Sure. Thanks for the question on Tremfya. So that's one that we remain really excited about. So I think with the recent updates from Janssen, where we were as part of our thesis when we added that to the portfolio and continue to be excited about the potential in IBD, the data so far that we've seen looks very compelling and competitive. And just as important in this space, as data is the strength of the marketer and the scale of their platform behind it. And so we're really happy to have this product in the hands of J&J, who is one of the biggest marketers in this space, and we think we'll be able to maximize the value of Tremfya in IBD in the IL-23 class, which is attractive and growing really nicely.

The next question comes from Di Zhao with UBS.

This is Di on behalf of Ash. We have one for frexalimab. It seems like CD40s have accomplished the history with thromboembolic events. So I understand from your perspective, like frexalimab may not have this issue, but has Sanofi provided you any data beyond what was shown in the Phase II that gives you strong conviction on assets here.

Sure. Marshall, why don't you take this question?
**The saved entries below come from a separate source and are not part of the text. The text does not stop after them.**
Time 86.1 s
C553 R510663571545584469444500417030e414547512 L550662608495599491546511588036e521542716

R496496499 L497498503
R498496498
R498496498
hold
Yes, that's a good question regarding the history of these antibodies. We examined that history closely during our diligence process, and the team did an excellent job. We also benefited from collaborating with the ImmuNext team, who contributed significantly to the development of frexalimab, using insights gained from first-generation antibodies, which had a safety issue. What reassured us were two key aspects: firstly, the antibody's engineering and design incorporated changes aimed at eliminating that risk, supported by substantial basic science and preclinical work. More importantly, clinical data shows that a significant number of patients have been treated, and particularly in the MS data, these patients have now been under treatment for over a year without any safety signals. This gave us confidence that the concerns associated with first-generation antibodies were addressed, and we look forward to gaining further insights into frexalimab's clinical profile in MS and other indications in the future.

I show no further questions at this time. I would now like to turn the call back to Pablo for closing remarks.

Sure, thank you. Before we conclude today, I want to emphasize an important point for our shareholders and analysts. We announced a significant deal today, showcasing how Royalty Pharma consistently identifies highly promising potential blockbusters from strong companies. Our presentation illustrates our ongoing investments in some of the most exciting new drugs across various innovation phases. Additionally, we've focused on our impressive pipeline of unapproved products that we've built over the past decade or five years of investment. We want to highlight the substantial potential that Royalty Pharma holds in these unapproved products, which we expect to advance over the next two to three years, leading to significant milestones as we have data readouts and approvals. This aspect of Royalty Pharma is often underappreciated, and we are very excited about it. I want to thank everyone on the call for your continued interest in Royalty Pharma. If you have any follow-up questions, please feel free to reach out to George Grofik and his team. Thank you, everyone.

This does conclude today's conference call. Thank you for your participation. You may now disconnect.